Consider the IVP \begin{eqnarray} u_t+F(x,u)_x=S(x,u)\\ u(x,0)=u_0(x) \end{eqnarray} If $S(x,u)=0$ and $u\in C([0,T],L^1(\mathbb{R})),$ then we have $$\int\limits_{\mathbb{R}}u_0(x)dx=\int\limits_{\mathbb{R}}u(x,t)dx.$$ (physically which can be interpreted as conservation of mass...)
What happens when $S(x,u)\neq 0$
P.S. Please give a proof or suggest a reference..
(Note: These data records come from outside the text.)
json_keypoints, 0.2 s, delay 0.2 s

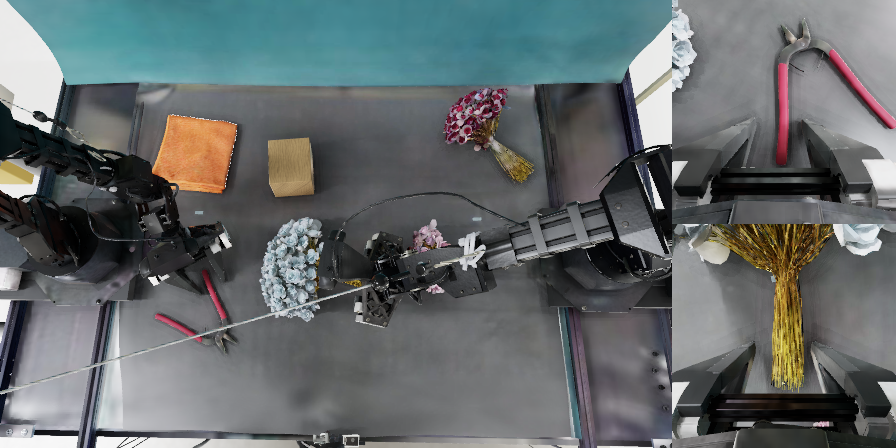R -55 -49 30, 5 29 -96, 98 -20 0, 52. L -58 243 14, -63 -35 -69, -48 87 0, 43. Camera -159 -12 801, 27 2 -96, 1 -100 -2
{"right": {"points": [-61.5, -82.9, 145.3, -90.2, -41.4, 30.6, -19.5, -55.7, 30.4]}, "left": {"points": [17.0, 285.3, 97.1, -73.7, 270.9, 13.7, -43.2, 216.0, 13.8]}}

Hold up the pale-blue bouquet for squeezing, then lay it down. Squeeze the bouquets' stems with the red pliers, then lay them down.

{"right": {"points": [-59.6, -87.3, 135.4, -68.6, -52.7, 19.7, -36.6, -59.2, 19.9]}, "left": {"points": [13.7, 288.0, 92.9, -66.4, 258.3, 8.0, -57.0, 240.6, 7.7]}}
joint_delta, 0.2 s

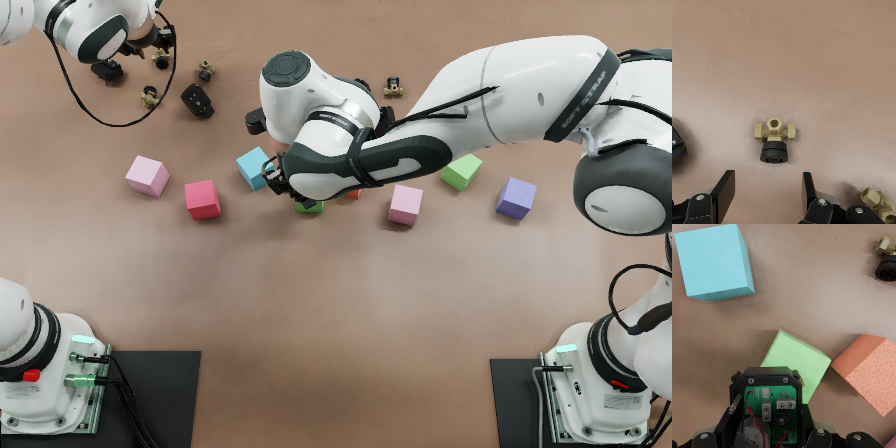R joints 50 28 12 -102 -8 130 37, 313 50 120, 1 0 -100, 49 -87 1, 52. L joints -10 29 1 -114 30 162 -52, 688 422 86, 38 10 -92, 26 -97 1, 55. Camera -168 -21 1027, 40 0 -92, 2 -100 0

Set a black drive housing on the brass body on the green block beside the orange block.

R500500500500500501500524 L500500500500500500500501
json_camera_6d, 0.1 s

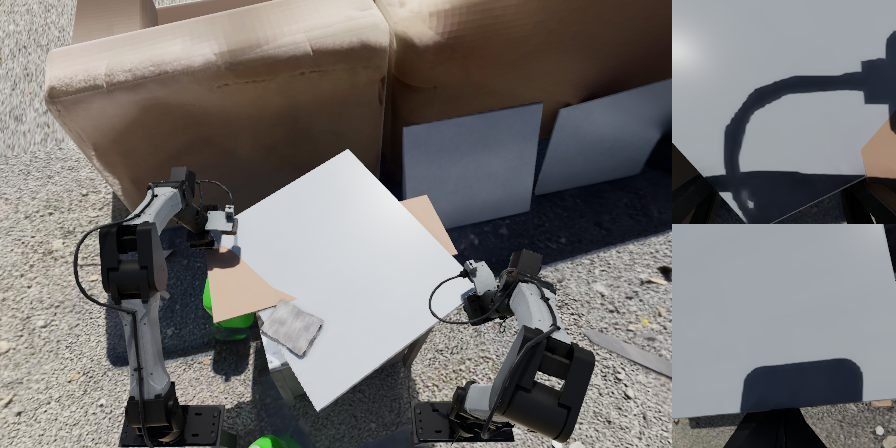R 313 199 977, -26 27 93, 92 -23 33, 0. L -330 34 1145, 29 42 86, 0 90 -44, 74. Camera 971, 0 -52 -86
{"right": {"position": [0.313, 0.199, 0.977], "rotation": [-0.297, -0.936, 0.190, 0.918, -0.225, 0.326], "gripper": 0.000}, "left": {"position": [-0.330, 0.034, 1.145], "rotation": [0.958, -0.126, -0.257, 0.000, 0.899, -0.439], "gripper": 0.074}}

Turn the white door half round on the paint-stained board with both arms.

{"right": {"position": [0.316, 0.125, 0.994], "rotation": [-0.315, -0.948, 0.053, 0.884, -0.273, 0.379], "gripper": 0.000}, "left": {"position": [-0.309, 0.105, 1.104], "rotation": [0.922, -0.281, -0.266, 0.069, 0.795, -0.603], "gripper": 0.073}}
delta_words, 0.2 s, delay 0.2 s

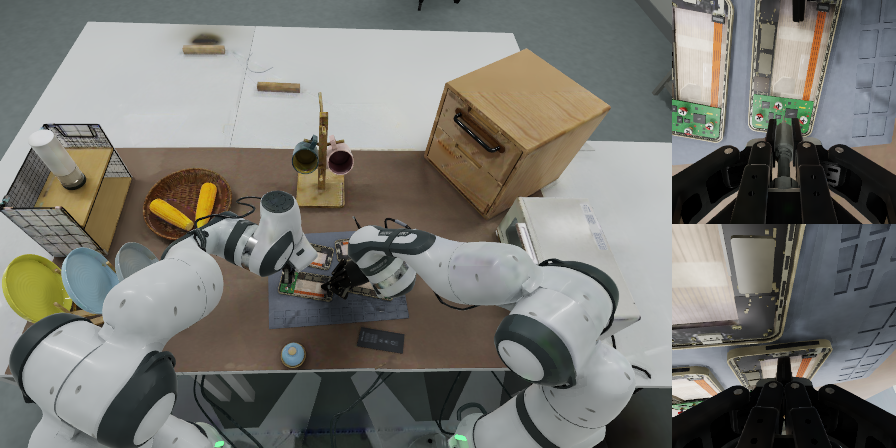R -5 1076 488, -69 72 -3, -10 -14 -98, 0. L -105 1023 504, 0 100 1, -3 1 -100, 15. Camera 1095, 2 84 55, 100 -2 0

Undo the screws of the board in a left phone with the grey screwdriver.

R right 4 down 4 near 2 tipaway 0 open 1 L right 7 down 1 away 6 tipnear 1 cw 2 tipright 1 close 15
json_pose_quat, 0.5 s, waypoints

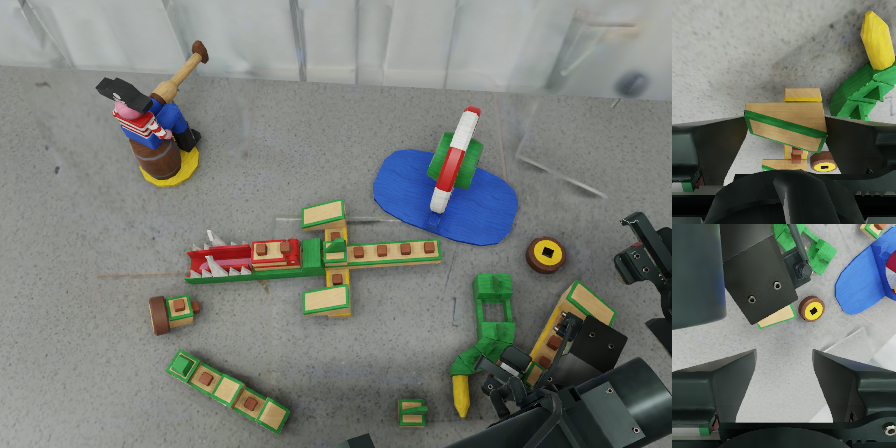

If $S \neq 0$ then $S$ serves it's role as a source, for example, something that can "introduce mass". Let's compute as before: \begin{align*} \partial_t \int_{\mathbb{R}} u(x, t)\, dx &= \int_{\mathbb{R}} u_t(x, t)\, dx \\ &= -\int_{\mathbb{R}} \frac{d}{dx}F(x, u(x, t))\, dx + \int_{\mathbb{R}} S(x, u(x, t))\, dx \\ &= \int_{\mathbb{R}}S(x, u(x, t))\, dx. \end{align*} The $F$ integral vanishes if we assume sufficient decay, e.g. $F$ goes to zero at $\pm \infty$, by the fundamental theorem of calculus. Then we have $$ \text{Mass at time $t$ = }\int_{\mathbb{R}}u(x, t)\, dx = \int_{\mathbb{R}}u_0(x)\, dx + \int_0^t \int_{\mathbb{R}}S(x, u(x, s))\, dx \, ds. $$ So the interpretation is that the quantity $\int_{\mathbb{R}}u(x, t)\, dx$, rather than being constant in $t$, changes from its initial value by integrating the source $S$.